Deadly Pacific quake keeps surprising scientists

April 9, 2009 12:34:33 PM PDT
The 2007 earthquake in the Solomon Islands that launched a deadly tsunami is raising a host of challenges for scientists working to understand what happened. The quake generated a larger-than-expected tsunami that claimed 52 lives and caused extensive property damage in an area that had little seismic activity previously.

Quakes often occur in areas where one of the plates that make up the crust of the earth is moving downward, beneath another section of crust, a process called subduction.

But researchers report in Friday's edition of the journal Science that in the Solomon Islands quake there were actually three sections of crust involved, two of them sliding at different rates beneath the third.

The Australia Plate is moving beneath the Pacific Plate at about 5.5 inches-a-year, while the adjacent Solomon Plate is moving about 4 inches-a-year, according to researchers led by geoscientist Kevin P. Furlong of Penn State University.

In addition, the researchers noted, the Australia and Solomon plates are moving in slightly different directions.

The quake started in the boundary between the Australia and Pacific plates, they reported, and then suddenly jumped to the Solomon-Pacific boundary.

"Normally we think earthquakes should stop at the plate boundaries," Furlong said in a statement.

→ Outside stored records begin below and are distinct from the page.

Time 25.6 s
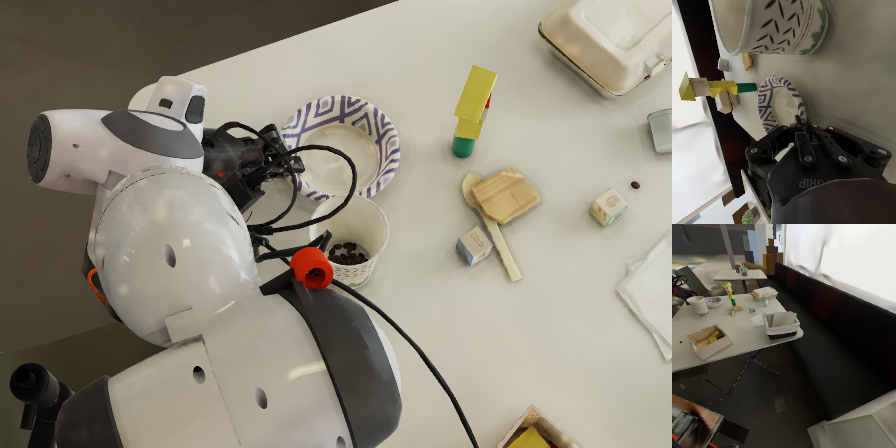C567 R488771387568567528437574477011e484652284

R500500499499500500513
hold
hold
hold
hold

And, he added, when the earthquake moved from one plate to the other, it quickly changed direction, mimicking the different plate motion directions of the plates involved: "I do not know of any other place where we have observed that behavior during an earthquake before, but it most certainly has happened here before."

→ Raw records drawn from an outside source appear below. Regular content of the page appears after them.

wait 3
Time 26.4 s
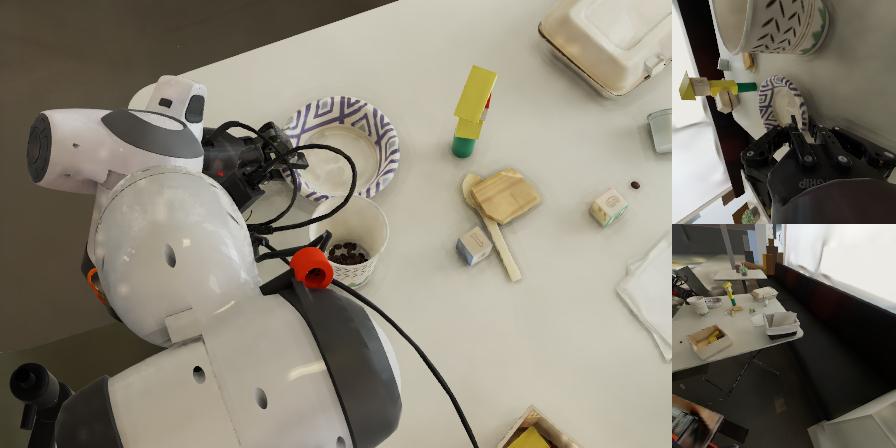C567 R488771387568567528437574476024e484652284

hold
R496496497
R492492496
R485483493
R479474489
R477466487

The combination of motions caused the Pacific plate to bunch up by a couple of yards, the researchers said. And that uplift is probably the reason for the unexpected size of the tsunami waves that followed.

Coral islands are common in that area, Furlong said, and they may be the result of similar previous instances of uplift.

This is also some of the youngest oceanic crust known to be subducting and, according to Furlong, seismologists do not expect young sections of the Earth's crust to be locations of major earthquakes.